Monday, January 1, 2018

Adam Smith on the Conversable Spirit

A working premise of this website is that, as David Hume wrote in 1742, there is value in breaking down the "separation of the learned from the conversable world." Hume added: "Must our whole discourse be a continued series of gossiping stories and idle remarks? ... I cannot but consider myself as a kind of resident or ambassador from the dominions of learning to those of conversation, and shall think it my constant duty to promote a good correspondence betwixt these two states, which have so great a dependence on each other." I chose the name for this website with Hume's comment in mind.
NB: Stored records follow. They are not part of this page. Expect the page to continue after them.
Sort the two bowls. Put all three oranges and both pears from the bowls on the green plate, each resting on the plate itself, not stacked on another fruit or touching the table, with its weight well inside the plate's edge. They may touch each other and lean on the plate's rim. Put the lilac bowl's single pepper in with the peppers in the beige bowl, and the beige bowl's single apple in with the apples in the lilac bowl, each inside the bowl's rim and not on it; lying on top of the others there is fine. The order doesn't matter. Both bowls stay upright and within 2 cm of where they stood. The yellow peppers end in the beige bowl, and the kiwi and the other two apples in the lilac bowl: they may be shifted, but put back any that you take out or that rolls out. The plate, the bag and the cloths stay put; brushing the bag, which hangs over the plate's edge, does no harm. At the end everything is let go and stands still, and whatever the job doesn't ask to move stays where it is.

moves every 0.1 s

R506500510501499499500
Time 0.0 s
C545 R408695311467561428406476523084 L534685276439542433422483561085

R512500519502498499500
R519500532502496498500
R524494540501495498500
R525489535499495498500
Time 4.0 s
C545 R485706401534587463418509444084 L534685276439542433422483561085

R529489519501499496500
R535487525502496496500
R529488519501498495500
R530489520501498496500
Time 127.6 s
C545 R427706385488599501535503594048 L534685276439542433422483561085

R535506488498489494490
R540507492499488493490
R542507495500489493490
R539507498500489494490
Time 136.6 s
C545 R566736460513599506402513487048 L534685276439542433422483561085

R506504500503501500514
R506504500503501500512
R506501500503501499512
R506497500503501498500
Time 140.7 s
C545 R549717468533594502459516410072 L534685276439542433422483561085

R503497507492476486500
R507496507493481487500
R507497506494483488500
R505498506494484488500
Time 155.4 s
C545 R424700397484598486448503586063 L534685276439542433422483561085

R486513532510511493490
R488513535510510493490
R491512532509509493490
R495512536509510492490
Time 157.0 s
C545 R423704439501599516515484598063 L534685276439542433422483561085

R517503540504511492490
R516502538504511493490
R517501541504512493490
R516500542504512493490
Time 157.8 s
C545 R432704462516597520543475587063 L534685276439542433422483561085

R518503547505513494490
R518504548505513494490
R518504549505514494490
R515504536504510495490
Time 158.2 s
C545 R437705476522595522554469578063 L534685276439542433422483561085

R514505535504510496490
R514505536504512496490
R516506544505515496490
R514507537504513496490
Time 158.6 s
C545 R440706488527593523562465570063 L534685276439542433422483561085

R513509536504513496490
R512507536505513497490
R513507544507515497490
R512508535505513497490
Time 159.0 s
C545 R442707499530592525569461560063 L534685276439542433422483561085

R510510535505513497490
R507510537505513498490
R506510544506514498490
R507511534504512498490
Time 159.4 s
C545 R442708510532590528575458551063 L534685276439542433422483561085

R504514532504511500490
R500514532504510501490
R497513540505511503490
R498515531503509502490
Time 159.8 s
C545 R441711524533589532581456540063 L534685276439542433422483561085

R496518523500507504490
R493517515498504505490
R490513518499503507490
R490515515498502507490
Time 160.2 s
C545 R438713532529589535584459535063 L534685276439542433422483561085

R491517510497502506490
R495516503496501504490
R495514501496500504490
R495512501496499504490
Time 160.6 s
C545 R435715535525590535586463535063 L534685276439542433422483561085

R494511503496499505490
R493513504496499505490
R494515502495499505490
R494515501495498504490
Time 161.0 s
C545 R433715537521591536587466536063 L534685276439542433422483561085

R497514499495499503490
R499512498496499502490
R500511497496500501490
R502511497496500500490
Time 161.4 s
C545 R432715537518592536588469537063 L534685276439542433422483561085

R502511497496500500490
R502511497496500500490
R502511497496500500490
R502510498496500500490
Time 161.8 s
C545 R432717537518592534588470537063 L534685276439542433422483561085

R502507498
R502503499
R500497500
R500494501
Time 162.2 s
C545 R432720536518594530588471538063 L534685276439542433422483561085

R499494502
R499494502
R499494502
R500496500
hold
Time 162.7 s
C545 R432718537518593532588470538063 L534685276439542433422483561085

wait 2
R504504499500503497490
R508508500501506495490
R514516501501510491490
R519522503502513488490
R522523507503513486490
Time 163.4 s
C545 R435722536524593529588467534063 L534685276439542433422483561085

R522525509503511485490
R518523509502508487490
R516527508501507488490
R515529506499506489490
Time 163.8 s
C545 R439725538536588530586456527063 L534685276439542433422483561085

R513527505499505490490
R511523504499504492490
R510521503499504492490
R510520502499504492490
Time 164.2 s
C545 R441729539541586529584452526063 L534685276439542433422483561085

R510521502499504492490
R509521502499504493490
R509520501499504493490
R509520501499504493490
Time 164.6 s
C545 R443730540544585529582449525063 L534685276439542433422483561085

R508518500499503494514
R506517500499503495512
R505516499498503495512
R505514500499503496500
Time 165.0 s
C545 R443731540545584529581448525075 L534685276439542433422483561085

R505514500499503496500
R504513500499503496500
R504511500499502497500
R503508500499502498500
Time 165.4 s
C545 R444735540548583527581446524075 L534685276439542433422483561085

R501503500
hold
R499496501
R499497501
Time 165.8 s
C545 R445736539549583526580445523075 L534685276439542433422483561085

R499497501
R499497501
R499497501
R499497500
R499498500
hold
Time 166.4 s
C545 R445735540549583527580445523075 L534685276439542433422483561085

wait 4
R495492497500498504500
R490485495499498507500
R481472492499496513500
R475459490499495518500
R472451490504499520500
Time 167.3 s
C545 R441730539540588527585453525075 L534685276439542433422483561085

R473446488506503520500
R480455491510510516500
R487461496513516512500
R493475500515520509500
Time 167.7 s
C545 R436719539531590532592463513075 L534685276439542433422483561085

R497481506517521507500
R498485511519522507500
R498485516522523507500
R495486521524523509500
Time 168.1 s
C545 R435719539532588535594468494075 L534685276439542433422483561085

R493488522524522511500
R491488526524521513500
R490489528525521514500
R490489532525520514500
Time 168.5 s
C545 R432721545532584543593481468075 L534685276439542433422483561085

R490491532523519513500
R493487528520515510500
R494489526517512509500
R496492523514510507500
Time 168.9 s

Here is a similar sentiment from Adam Smith, a friend and admirer of Hume, from his first great work, the 1759 Theory of Moral Sentiments (part VII, book IV, paragraph 28):
"Frankness and openness conciliate confidence. We trust the man who seems willing to trust us. We see clearly, we think, the road by which he means to conduct us, and we abandon ourselves with pleasure to his guidance and direction. Reserve and concealment, on the contrary, call forth diffidence. We are afraid to follow the man who is going we do not know where. The great pleasure of conversation and society, besides, arises from a certain correspondence of sentiments and opinions, from a certain harmony of minds, which like so many musical instruments coincide and keep time with one another. But this most delightful harmony cannot be obtained unless there is a free communication of sentiments and opinions. We all desire, upon this account, to feel how each other is affected, to penetrate into each other's bosoms, and to observe the sentiments and affections which really subsist there. The man who indulges us in this natural passion, who invites us into his heart, who, as it were, sets open the gates of his breast to us, seems to exercise a species of hospitality more delightful than any other. No man, who is in ordinary good temper, can fail of pleasing, if he has the courage to utter his real sentiments as he feels them, and because he feels them. It is this unreserved sincerity which renders even the prattle of a child agreeable. How weak and imperfect soever the views of the open-hearted, we take pleasure to enter into them, and endeavour, as much as we can, to bring down our own understanding to the level of their capacities, and to regard every subject in the particular light in which they appear to have considered it. ... 
"The man who eludes our most innocent questions, who gives no satisfaction to our most inoffensive inquiries, who plainly wraps himself up in impenetrable obscurity, seems, as it were, to build a wall about his breast. We run forward to get within it, with all the eagerness of harmless curiosity; and feel ourselves all at once pushed back with the rudest and most offensive violence."
In some ways, these sentiments seem deeply old-fashioned. But a number of Smith's phases hit home for me. This website is one long indulgence in one of my natural passions. In writing, I seek a kind of sincerity, although in my writing I often fall short of the "unreserved" sincerity recommended by Smith. My comments and views may be "weak and imperfect" at times, but I am trying hard not to wrap myself "in impenetrable obscurity"--which is always a specter lurking over discussions in economics. Now and again, I hope you can abandon yourself with pleasure to the selection of articles and insights provided here.

May the New Year bring you the pleasure of some genuinely open and honest conversations. May you even have the pleasure of "achieving disagreement," which refers to the kind of disagreement that is not based in confusion, suspicion, and hostility, but instead a disagreement that is based on a full and sympathetic understanding of the alternative views.